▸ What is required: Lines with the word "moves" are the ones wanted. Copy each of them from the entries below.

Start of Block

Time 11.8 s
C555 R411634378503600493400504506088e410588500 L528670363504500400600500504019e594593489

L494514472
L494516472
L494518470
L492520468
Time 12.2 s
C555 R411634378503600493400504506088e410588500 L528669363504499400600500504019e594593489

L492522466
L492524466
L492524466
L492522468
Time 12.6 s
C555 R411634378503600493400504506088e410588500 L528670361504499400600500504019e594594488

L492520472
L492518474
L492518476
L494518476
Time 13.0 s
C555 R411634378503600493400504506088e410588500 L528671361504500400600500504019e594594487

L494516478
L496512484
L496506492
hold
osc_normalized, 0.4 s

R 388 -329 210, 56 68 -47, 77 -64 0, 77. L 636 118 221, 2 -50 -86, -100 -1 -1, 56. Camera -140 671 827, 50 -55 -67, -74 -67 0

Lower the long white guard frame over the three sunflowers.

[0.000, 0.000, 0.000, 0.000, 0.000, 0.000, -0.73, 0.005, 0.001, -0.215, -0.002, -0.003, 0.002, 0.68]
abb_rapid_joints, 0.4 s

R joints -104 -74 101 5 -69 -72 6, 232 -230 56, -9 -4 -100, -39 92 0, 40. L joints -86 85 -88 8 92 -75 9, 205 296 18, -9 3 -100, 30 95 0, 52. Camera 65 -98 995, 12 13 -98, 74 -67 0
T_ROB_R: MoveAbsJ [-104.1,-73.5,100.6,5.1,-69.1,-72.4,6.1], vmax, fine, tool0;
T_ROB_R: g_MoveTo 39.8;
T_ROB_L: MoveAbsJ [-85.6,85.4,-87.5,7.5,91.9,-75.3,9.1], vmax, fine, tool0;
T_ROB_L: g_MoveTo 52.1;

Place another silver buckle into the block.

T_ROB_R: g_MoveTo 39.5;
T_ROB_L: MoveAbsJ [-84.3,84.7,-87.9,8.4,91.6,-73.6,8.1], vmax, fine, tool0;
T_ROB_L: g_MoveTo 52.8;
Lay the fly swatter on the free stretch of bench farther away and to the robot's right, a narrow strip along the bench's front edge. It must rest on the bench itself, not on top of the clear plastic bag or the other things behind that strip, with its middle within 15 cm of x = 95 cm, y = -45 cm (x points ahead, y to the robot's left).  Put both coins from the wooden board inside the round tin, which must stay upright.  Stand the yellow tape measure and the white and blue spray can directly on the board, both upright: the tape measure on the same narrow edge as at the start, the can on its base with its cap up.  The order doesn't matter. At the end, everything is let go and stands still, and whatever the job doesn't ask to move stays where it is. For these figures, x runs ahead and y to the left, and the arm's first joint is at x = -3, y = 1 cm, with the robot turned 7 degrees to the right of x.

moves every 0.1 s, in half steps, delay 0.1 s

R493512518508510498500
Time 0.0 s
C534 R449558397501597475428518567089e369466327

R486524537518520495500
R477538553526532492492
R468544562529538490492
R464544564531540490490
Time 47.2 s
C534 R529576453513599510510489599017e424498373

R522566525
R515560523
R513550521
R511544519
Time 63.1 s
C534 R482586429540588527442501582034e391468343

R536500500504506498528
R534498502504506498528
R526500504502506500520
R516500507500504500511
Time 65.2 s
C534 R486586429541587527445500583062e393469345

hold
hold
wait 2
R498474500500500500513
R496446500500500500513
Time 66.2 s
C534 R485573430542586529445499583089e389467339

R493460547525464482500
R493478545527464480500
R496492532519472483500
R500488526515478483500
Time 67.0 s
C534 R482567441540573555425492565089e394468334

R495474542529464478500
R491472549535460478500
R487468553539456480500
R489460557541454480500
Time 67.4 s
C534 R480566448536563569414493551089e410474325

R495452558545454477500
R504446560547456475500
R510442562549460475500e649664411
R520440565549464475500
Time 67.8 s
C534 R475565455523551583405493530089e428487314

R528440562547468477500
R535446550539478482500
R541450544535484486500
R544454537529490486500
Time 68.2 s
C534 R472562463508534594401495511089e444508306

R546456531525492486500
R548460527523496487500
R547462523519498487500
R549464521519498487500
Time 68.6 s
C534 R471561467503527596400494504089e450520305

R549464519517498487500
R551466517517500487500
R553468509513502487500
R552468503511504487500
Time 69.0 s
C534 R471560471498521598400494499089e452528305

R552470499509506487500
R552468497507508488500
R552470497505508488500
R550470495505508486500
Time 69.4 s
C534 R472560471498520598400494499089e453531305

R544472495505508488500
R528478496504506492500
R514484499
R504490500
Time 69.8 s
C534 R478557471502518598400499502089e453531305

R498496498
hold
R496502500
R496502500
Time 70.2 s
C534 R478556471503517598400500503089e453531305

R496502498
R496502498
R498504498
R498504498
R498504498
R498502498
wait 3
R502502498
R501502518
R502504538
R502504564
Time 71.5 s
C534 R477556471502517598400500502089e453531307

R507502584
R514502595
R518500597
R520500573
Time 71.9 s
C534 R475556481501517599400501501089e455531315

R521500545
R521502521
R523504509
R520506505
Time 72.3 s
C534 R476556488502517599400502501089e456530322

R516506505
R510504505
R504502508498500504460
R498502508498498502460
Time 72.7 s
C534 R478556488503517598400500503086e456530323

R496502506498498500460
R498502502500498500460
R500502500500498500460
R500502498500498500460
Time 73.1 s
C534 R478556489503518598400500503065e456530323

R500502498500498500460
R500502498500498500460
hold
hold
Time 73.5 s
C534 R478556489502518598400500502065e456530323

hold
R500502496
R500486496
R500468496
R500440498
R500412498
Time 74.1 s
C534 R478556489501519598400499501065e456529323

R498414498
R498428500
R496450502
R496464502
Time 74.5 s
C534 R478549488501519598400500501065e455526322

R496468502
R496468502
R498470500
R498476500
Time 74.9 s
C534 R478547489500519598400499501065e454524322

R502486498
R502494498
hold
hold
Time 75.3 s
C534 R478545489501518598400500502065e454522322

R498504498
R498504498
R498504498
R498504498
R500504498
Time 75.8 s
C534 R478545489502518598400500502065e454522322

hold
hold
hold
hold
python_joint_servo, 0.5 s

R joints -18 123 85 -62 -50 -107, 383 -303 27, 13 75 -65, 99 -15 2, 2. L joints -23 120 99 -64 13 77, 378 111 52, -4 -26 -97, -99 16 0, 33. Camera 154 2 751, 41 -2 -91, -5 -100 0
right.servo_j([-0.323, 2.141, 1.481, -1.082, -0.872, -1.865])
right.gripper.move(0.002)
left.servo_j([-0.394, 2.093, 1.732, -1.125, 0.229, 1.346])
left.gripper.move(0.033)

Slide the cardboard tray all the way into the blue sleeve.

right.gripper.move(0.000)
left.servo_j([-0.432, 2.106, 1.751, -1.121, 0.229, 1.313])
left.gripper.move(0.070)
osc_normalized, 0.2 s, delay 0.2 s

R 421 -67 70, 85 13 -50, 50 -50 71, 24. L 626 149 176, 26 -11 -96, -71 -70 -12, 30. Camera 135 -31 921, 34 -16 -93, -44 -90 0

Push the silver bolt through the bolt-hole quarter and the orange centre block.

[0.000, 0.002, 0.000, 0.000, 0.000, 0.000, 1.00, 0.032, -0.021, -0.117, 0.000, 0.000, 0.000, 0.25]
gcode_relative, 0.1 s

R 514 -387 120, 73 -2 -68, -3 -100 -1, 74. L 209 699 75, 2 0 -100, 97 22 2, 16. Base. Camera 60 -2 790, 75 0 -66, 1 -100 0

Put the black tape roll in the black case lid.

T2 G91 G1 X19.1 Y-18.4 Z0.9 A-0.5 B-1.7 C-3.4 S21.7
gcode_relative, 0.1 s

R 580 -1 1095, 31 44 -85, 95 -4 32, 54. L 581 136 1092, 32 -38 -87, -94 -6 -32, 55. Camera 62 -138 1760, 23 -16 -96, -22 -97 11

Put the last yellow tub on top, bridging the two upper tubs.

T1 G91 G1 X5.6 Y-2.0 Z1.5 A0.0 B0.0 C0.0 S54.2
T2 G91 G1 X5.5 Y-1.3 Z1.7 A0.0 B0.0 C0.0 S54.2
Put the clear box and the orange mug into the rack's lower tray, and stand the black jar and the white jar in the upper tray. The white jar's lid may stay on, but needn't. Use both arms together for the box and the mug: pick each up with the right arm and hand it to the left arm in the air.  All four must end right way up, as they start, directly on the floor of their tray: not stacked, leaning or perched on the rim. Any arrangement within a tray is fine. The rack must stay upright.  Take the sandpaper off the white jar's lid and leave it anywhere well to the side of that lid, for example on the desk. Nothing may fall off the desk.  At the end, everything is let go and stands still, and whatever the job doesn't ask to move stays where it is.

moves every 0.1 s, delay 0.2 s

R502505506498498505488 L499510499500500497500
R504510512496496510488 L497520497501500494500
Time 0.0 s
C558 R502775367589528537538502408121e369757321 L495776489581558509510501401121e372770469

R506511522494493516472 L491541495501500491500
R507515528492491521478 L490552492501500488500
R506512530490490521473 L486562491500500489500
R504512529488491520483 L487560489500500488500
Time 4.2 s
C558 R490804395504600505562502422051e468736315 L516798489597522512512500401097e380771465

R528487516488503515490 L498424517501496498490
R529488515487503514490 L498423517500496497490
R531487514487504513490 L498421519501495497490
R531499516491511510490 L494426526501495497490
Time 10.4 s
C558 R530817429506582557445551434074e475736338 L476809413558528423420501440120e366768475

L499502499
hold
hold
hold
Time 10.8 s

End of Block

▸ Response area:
moves every 0.1 s, in half steps, delay 0.1 s
moves every 0.1 s, delay 0.2 s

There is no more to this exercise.